Wie lassen sich noch im absoluten Elend Schönheit und menschliche Würde entdecken? Und wie kann man das zeigen, ohne die Armut, den Schmerz, die seelische Verstörung zu verkitschen oder mit einem zynischen Voyeurismus als ästhetischen Reiz auszustellen? So intensiv wie vermutlich kein anderer zeitgenössischer Theaterkünstler sucht und untersucht der belgische Choreograf Alain Platel die Schönheit im vermeintlich oder wirklich Hässlichen und eine Wahrheit des Menschen in seinen Beschädigungen. Das eine, lernen wir in seinen Aufführungen, ist ohne das andere nicht zu haben. So hat Platels Theater immer auch etwas von einer anthropologischen Forschung, die dieses seltsame Tier, den Menschen, betrachtet. „Ich bin immer überrascht, dass es nicht mehr Wahnsinn gibt auf der Welt, dass die Menschen nicht noch mehr töten oder einfach verrückt werden“, hat der Choreograf einmal gesagt.

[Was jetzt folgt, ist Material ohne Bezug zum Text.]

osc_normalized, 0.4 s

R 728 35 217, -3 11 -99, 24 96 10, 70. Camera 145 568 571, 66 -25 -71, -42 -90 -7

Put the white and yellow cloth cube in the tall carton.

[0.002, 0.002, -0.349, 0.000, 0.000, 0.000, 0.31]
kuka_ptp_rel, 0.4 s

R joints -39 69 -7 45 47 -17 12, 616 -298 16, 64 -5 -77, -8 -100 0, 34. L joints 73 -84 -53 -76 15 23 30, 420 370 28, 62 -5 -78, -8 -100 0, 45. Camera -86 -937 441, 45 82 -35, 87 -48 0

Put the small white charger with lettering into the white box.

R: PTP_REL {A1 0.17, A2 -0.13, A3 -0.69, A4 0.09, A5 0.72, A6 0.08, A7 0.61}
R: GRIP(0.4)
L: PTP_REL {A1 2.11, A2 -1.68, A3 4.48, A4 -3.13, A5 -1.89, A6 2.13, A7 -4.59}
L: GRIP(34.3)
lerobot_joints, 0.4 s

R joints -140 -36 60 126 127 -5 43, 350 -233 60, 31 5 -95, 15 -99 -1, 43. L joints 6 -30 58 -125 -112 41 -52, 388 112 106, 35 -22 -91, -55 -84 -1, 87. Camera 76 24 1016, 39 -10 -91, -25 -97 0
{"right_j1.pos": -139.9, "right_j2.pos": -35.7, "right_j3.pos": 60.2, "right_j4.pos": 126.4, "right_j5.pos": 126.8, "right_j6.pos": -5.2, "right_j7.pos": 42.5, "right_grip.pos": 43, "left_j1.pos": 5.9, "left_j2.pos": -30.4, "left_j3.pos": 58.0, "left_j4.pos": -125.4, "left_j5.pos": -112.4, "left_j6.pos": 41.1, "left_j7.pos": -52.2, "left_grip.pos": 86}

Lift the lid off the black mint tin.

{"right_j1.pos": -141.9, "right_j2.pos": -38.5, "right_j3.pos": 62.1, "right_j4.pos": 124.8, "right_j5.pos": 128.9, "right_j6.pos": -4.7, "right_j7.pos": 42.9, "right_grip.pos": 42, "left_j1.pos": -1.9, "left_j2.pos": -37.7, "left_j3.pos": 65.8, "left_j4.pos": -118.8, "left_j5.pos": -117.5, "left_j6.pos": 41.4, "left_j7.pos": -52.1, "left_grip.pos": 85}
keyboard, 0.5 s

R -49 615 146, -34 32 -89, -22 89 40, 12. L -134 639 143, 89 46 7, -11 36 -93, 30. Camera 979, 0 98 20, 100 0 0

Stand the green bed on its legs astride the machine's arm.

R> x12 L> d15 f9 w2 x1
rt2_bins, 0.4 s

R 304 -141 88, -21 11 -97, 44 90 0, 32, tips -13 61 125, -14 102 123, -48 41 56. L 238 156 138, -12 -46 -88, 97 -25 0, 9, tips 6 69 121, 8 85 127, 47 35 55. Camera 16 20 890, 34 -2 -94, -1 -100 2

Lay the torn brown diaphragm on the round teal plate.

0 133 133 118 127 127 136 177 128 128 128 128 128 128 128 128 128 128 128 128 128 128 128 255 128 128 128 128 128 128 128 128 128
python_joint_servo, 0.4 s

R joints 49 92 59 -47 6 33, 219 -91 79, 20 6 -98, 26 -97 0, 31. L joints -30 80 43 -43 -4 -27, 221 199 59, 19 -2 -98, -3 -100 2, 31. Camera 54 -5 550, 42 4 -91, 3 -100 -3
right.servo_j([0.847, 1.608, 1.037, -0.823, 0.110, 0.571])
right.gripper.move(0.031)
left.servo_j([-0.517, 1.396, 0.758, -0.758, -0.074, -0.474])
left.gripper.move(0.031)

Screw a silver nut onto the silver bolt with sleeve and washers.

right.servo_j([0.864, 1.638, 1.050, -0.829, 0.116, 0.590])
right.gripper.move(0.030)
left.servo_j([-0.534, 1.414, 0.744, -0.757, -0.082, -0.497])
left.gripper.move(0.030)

Alain Platel ist ausgebildeter Psychologe. Das kommt seinen Stücken zugute
Bis heute ist Platels Theater von seinem ersten Beruf geprägt. Der ausgebildete Psychologe arbeitete mit körperlich oder geistig „Behinderten“ – und er lernte von ihnen, dass die Wirklichkeit der mehr oder weniger Gesunden nur eine von vielen Möglichkeiten ist. In seiner Mozart-Bearbeitung „Wolf“ zum Beispiel spielten und sangen vor zehn Jahren zwei Gehörlose. Während der Entwicklung seines neuen Stücks „Tauberbach" besuchten er und seine Schauspieler ein Heim für schwerbehinderte Kinder – das war Teil der Probenarbeit. In „Iets op Bach“ (Etwas über Bach), einer seiner wichtigsten Arbeiten, wurde 1998 die Musik von Johann Sebastian Bach für die Bewohner einer Elendssiedlung, eine Truppe derangierter Artisten, zu einer sehr reellen Erfahrung. Wenn sie innehielten und einfach nur Bachs aus dem Nichts oder vom Himmel oder aus ihnen selbst kommende Musik hörten, hatte die Schönheit der Musik etwas von einem unabweisbaren Transzendenz- und Erlösungsversprechen.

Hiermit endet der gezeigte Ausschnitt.